Written by Derek Monson

February 4, 2019

Originally published in Deseret News.

The annual alcohol policy debate in the Utah Legislature is brewing. Grocery stores are seeking to loosen regulations on the sale of beer. Public health and safety advocates are celebrating that Utah just became the first state in the nation to implement a .05 blood alcohol content standard in DUI law — and are no doubt preparing for further debate.
These dynamics present a genuine opportunity for the 2019 Legislature to begin building a consensus around alcohol policy reforms that evidence and data suggest will reduce overconsumption and underage drinking, while preventing burdens on businesses.

The facts are these:

1. Utah requires beer sold in grocery stores to have a lower alcohol content (aka 3.2 beer) than beer sold in state liquor stores (aka heavy beer).

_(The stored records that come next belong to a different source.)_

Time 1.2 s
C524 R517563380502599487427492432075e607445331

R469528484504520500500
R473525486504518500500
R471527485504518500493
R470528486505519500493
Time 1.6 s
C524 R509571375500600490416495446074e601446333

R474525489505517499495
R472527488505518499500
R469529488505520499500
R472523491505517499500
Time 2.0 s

2. Recent changes to such laws in other states leave Utah as one of the few remaining states with such a law.

3. Major retail chains, such as Walmart, want Utah’s beer sales law to be the same as in other states.

4. The evidence tends to show that effective policies for reducing excessive drinking include higher alcohol taxes; regulating how, where and when alcohol can be sold, and holding alcohol retailers liable for overserving customers.

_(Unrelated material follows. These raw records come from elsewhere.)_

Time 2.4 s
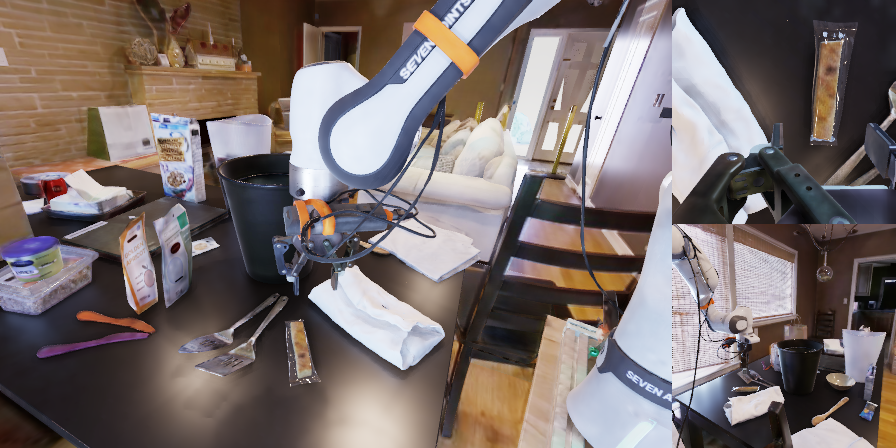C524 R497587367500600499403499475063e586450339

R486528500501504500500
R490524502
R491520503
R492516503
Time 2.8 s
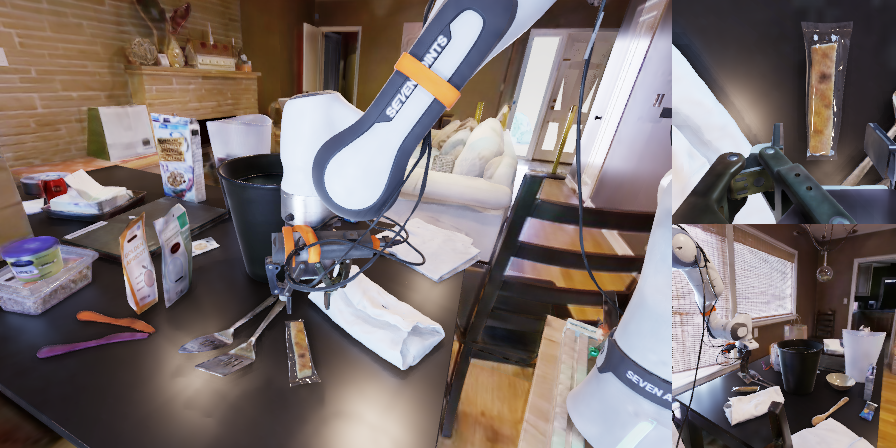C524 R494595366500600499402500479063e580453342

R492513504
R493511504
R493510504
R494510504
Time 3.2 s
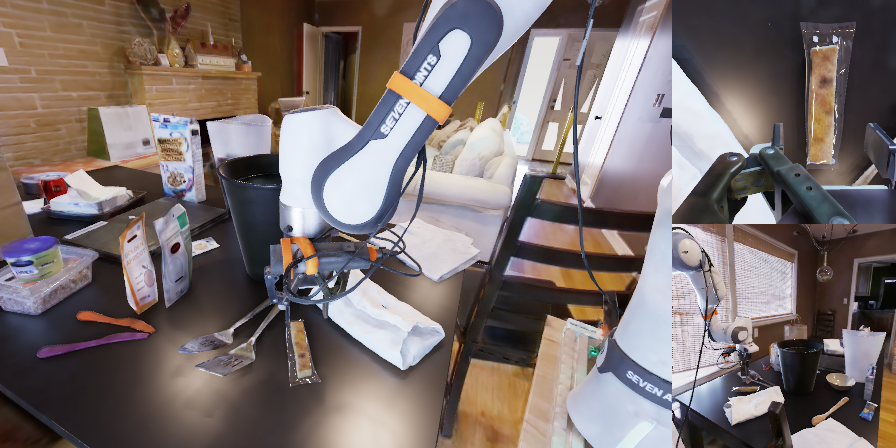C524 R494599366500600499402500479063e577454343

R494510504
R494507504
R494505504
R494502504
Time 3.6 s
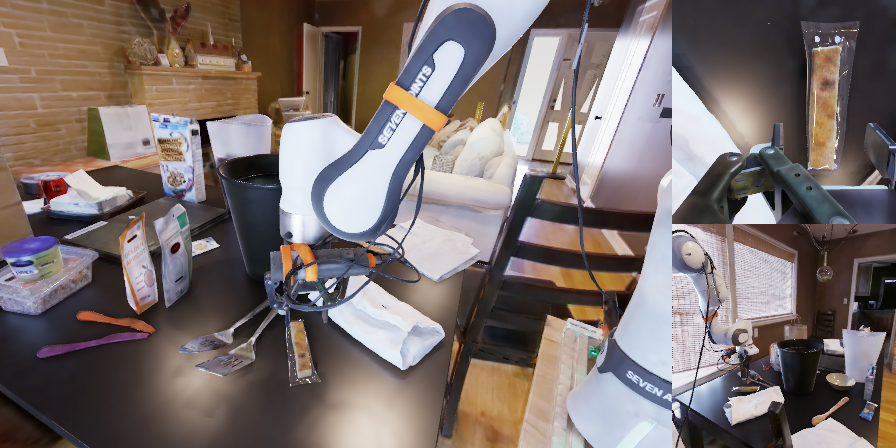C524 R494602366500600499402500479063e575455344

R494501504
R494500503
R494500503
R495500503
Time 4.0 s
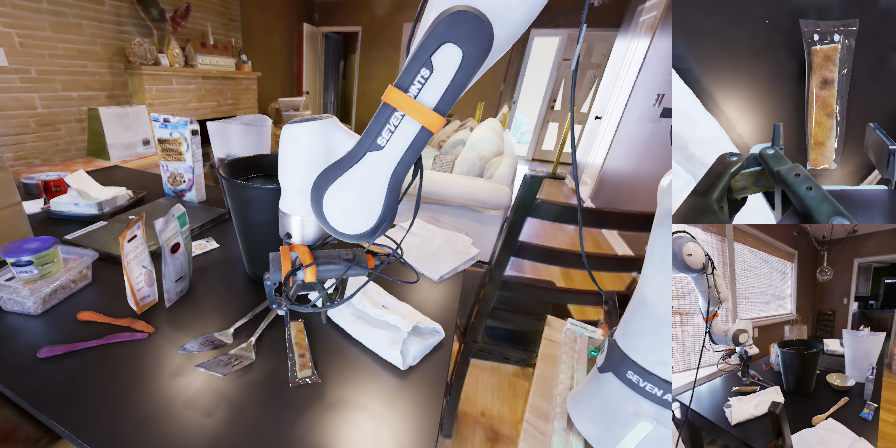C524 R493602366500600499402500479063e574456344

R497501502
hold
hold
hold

5. Scholarly policy research suggests that increasing the price of alcoholic beverages is one of the most effective means of reducing underage drinking and overconsumption because children (who lack money) and heavy drinkers (who buy the most alcohol) are impacted the most.

6. That same research suggests these policies are a fair way to regulate alcohol for public health and safety, since they impact moderate or social drinkers the least.

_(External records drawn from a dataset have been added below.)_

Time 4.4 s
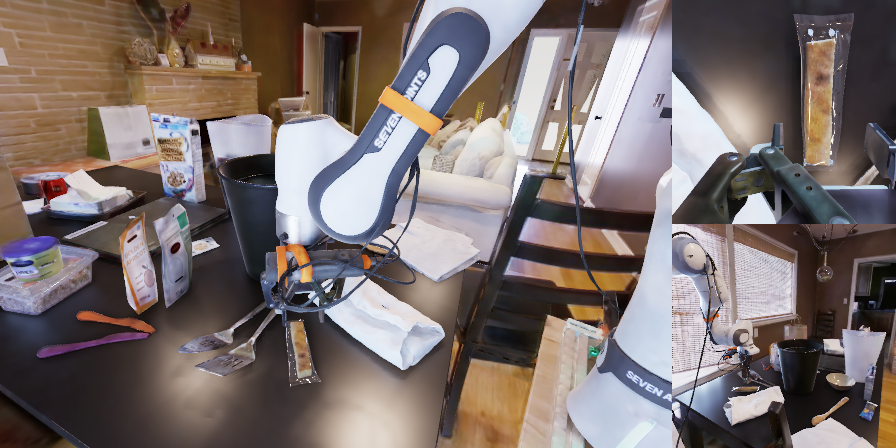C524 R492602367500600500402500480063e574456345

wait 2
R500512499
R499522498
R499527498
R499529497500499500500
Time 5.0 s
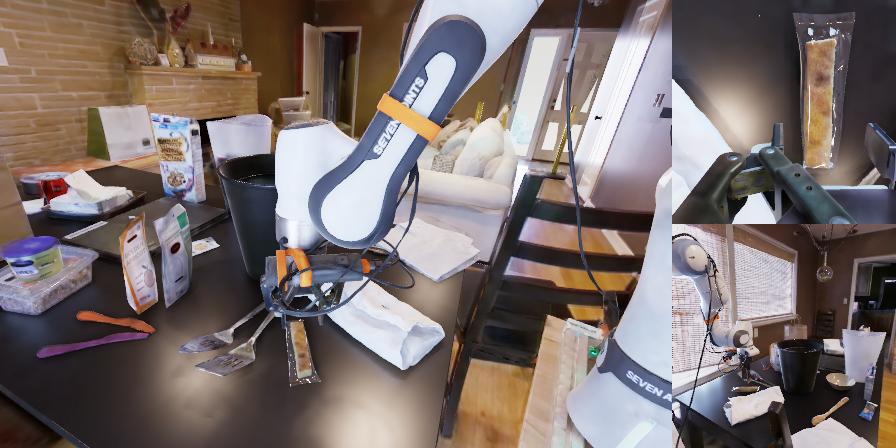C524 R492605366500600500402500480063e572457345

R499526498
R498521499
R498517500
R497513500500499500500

Given these facts, there are various policies that could form the basis for consensus on a package of alcohol policy reforms. They would engender too much opposition as stand-alone measures, but as a package, they just might give everyone something to get behind.

How to compromise?

Address 3.2 beer

Let grocery store customers buy heavy beer without putting it in actual grocery store aisles. In today’s digital marketplace, most grocery stores offer online ordering, drive-by pickup and home delivery of groceries. These methods of buying groceries could allow grocery stores to sell heavy beer while maintaining the portion of Utah’s 3.2 beer law that keeps heavy beer off grocery store shelves, where it can easily be marketed or made appealing to minors. This policy reform would serve the interests of not only grocery stores and children, but also many of Utah’s local craft breweries — which have expressed an interest in continuing to produce 3.2 beer for grocery stores if national beer manufacturers halt production due to other states dropping their 3.2 beer laws.

Tax heavy beer

Second, address the loss in state revenue likely to occur if grocery stores sell heavy beer. Efforts to protect Utahns from overconsumption and underage drinking are funded by revenue that comes from state liquor stores, and these programs could be negatively impacted if heavy-beer sales shift from liquor stores to grocery stores. This problem could be resolved and public health and safety protected by imposing a surtax on heavy beer that is higher than the markup charged by state liquor stores. As the scholarly evidence suggests, making heavy beer more expensive is also likely to reduce overconsumption and underage drinking of heavy beer.

Enforce public safety laws

Third, the added revenue from making the heavy beer surtax higher than the liquor store markup could be used to boost enforcement of Utah’s alcohol policies on grocery stores. Any store wanting a license to sell heavy beer should be required to ID every heavy-beer customer when their online order is picked up or delivered. Violations of this requirement — verified simply by law enforcement officers ordering heavy beer online — should come with stiff fines and automatic suspensions of a heavy-beer license. That license could also come with restrictions on the marketing of online heavy-beer sales to prevent marketing to children — including banning any heavy-beer marketing inside grocery stores.

While a push to reform Utah’s alcohol policies has become typical, lawmakers don’t have to respond in a typical fashion. They can think bigger and improve public health and safety in the process. If they do, they might just accomplish something worth raising a glass to.